Sorry for ruining peace of this community, but I don't know where to ask or where to search, I hope you can help. Knowing how friendly this community I already expect kind of answers, but I hope at least somebody can hint me something.

 

If you're sensitive to theme of suicide - leave topic right now.

 

  Hide contents

I want to kill myself. I tried to make rope tight on my neck using bare hands but it doesn't do anything and rope started to tear earlier than I felt anything good. I want to hang myself like usually it's done, but I afraid of incoming pain, my old and bad fear. How I can overcome? Or maybe there easier way, I heard that alcohol combined with medical drugs can do things. I have easy access to alcohol, I have money for it, but then it would be nice to know which kind of pill I should take to make death 100% possible. We have small storage of various medical stuff, maybe there I can find something.

I tried to hang myself slightly, and I can feel it will be painful, but at least it will work for sure. I couldn't breathe and I think I even felt how my brain wasn't getting oxygen. Maybe alcohol itself will be enough to not feel much of pain? I know I want to die, but idea of pain turns me into wussy.

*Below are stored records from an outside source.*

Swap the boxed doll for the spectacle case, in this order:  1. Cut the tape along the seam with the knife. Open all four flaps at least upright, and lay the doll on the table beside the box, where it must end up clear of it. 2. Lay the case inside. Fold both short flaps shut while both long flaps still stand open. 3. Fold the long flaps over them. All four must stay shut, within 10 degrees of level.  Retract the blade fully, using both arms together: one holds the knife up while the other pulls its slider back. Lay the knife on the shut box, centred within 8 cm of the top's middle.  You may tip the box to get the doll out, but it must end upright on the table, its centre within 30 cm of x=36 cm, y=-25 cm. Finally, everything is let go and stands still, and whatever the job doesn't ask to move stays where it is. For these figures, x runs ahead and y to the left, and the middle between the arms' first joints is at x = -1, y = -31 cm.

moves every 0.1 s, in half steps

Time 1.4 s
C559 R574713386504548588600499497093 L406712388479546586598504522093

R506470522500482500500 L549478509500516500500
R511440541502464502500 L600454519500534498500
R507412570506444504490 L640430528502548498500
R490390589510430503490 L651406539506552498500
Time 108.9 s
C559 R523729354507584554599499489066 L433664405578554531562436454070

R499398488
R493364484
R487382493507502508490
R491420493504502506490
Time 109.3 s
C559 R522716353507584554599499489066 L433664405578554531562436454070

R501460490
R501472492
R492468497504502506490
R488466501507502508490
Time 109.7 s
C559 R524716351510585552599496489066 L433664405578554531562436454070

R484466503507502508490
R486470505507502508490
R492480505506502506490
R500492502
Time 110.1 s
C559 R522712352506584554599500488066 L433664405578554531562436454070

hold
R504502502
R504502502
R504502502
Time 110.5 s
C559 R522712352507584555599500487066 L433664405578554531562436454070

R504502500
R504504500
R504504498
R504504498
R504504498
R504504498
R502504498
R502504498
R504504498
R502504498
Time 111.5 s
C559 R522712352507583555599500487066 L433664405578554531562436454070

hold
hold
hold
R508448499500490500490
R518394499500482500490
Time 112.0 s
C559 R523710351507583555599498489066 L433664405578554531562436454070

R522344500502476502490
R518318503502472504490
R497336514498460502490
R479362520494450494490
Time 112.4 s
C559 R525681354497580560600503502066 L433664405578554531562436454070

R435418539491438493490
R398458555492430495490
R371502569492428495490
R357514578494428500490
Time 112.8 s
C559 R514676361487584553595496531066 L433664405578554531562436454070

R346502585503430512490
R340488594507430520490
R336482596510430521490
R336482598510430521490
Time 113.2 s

My house also doesn't has many things which I can use to hang to. There's one great stick between walls, but it's thin and I afraid my weight will break it. There's small forest and abandoned building nearby, there can be stuff, but bringing chair to them can raise some questions from people, it's daylight, and abandoned building as I saw doesn't has many furniture left.

 

 

First and foremost, bob, feel free to contact me in DMs and via mail, as by your preference - if you'd prefer that.

 

Secondly, you're not disturbing the peace of the community. I'm going to risk speaking for people I shouldn't be speaking for, but my sense of the DOOM community is that throughout its 30 years of pulse, it's seen the best we can be and the worst we can be. I urge you not to feel as if you're intruding, if anyone raises that point, the error's with them in my opinion, not yourself.

 

Okay, fairly, I'm extremely sensitive to the topic of suicide. That's why I'm here. I've history with attempts, my current spouse too in a fashion, and moreover, I've lost a previous spouse (whom I'd come to dearly love back then) to suicide.

 

Here's two things I managed to assemble for myself, after years of addiction, depression, and uninhibited nihilism. First is that in face of seemingly unbearable pain, the body reacts with anything drastic it can conjure up - the more drastic the more attractive. It is nothing but a gut reaction, a momentary feeling, a fleeting whim, that will pass. Yes, the depression may persist, the sense of pointlessness might remain, but believe me when I say that the palpable impulses can only live for so long. They burn fast and bright, but run out of fuel fittingly fast.

Personally a few distractions turned out to be fruitful whenever the urge swept over me; working out (heavily, angsty, using your anger Palpatine-style), eating, playing DOOM (100% serious) or another of my gaming obsessions, drawing, writing... Anything that has an outward outlet that you can channel yourself into helps. Hell, yesterday I was about to go to a really dark place, and I planned the most sadistic map in DOOM I could conjure up, and I've yet to finish a single map. Just to get myself out of myself. It's as much a physical thing as a psychological, in my experience.

 

Secondly. When I break it down turbo-rationally (as I'm wont to do when I don't double-check myself) - if I decide to upend my run now, I'll never now how far I could get. I'd never know the joy and happiness I could find. I would only now that I ended on a sour note. And I only know that I have this shot, afterlife or not, we can only guess or believe. This attempt we know we have.

 

It took me a long while of introspection to get here, and I had to really listen to how my personality works, because often I will end up in a miserable hole without being able to trace it. But I have practiced patience with myself enough to know that the answers come afterward. I just need to ride/divert the moment.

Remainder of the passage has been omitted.